Beat by beat
A term at St Elowen’s
A boarding school is not really a place. It is a year, with a shape, kept the same on purpose so that a girl always knows roughly where she is in it. A visitor who comes back in the spring will find a different school from the one she left in the autumn, and that is deliberate too.
- Arrival
- The drive, the trunks, Matron and the name-tapes, the dormitory, and the terrible first night.
- The first days
- Getting lost. Lessons. The maze of the house. The raw second morning, which is somehow worse than the first.
- The Welcome Feast
- A procession of food designed to make a child hungry. The founding legend, read by the head girl. The school song. And the Star of Promise, hidden in the pudding.
- The rhythm of term
- Chapel and the Latin grace. Prep. Lock-up. Bounds. House points, posted on the board every Friday, in green, amber and scarlet.
- Letter day
- Every Sunday, the whole school writes home, and no girl is excused.
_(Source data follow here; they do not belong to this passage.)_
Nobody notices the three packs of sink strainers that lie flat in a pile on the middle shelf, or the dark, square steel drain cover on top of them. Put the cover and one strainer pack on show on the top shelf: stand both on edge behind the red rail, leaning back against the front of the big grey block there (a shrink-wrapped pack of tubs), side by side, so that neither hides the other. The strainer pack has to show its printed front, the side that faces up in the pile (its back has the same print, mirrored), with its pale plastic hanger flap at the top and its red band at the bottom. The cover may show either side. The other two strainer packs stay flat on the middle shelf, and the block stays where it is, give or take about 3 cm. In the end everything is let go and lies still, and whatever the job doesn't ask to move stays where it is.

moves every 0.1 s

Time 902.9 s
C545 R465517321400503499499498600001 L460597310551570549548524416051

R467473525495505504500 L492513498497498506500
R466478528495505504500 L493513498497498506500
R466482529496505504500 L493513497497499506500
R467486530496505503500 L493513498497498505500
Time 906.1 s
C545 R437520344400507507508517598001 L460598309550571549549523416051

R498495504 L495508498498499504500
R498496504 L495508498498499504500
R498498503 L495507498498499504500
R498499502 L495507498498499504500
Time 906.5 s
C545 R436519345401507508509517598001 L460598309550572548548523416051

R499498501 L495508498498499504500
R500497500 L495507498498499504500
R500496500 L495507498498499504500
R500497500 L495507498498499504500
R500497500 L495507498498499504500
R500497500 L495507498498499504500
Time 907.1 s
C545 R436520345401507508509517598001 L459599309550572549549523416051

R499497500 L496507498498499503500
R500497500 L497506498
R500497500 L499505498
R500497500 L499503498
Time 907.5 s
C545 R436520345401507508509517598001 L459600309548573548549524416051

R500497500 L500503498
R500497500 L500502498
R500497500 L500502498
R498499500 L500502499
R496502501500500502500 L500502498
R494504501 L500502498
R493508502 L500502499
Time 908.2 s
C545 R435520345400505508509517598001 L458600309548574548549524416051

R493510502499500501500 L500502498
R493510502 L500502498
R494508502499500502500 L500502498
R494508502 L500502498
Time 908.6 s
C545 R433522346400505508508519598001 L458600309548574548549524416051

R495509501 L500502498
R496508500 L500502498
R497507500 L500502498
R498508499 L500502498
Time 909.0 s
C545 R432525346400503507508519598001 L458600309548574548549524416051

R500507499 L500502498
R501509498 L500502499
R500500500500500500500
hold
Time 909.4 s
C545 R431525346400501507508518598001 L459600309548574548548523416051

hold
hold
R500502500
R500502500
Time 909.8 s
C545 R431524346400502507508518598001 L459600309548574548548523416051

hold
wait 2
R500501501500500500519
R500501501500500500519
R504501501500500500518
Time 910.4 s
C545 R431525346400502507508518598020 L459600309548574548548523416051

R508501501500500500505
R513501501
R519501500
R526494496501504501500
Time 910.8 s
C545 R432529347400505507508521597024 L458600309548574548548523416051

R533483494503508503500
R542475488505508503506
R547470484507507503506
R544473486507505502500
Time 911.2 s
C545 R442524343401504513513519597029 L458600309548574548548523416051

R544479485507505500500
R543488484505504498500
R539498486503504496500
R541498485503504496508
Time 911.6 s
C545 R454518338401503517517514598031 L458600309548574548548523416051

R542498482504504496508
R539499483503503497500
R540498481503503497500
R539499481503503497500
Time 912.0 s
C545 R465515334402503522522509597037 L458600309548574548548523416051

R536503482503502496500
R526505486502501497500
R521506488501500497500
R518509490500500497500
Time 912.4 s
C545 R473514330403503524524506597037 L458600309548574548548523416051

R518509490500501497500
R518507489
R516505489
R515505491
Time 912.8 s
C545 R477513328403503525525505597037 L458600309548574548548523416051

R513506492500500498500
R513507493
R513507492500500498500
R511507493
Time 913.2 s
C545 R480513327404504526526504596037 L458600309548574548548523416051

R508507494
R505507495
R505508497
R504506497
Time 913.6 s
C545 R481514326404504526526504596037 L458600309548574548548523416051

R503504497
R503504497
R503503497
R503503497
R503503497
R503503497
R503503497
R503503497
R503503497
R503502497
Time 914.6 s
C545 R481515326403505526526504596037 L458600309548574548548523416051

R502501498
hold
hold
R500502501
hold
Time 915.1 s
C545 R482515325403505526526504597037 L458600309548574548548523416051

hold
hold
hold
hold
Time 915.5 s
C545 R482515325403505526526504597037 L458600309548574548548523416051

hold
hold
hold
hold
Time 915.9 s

And because there is no Sunday post in England, a letter that comes on a Saturday must be carried about in a pocket for a whole day, unopened, like a secret.
- The hockey match
- Against Bramblehurst. The Duke touched for luck on the way out. We play beautifully, and we shake hands, and we do not always win.
- Half Term
- St Elowen’s does not send its girls home. It holds a Visiting Day instead: tours, free time, a concert, and parents’ tea. The girls whose families cannot come are quietly folded into the families who did.
- The Autumn Fair
- Stalls, a three-legged race, a tug-of-war against the village (the village wins), and an art competition.
- The Lantern Parade
- The most beautiful thing in the school year. Hundreds of lanterns, by house, in house colours, processing from the Great Hall down into the Pinetum at dusk.
- Going-home day
- Name-tapes. Trunk inventories. Matron’s list, which develops opinions. And one lost games shoe, found in the coal scuttle.
- The House Cup
- Presented on the last day of the summer term. Oak has held it three years running. Elm would very much like it back.
It is the Michaelmas Term at St Elowen’s.
Which, if you were wondering, is the autumn one.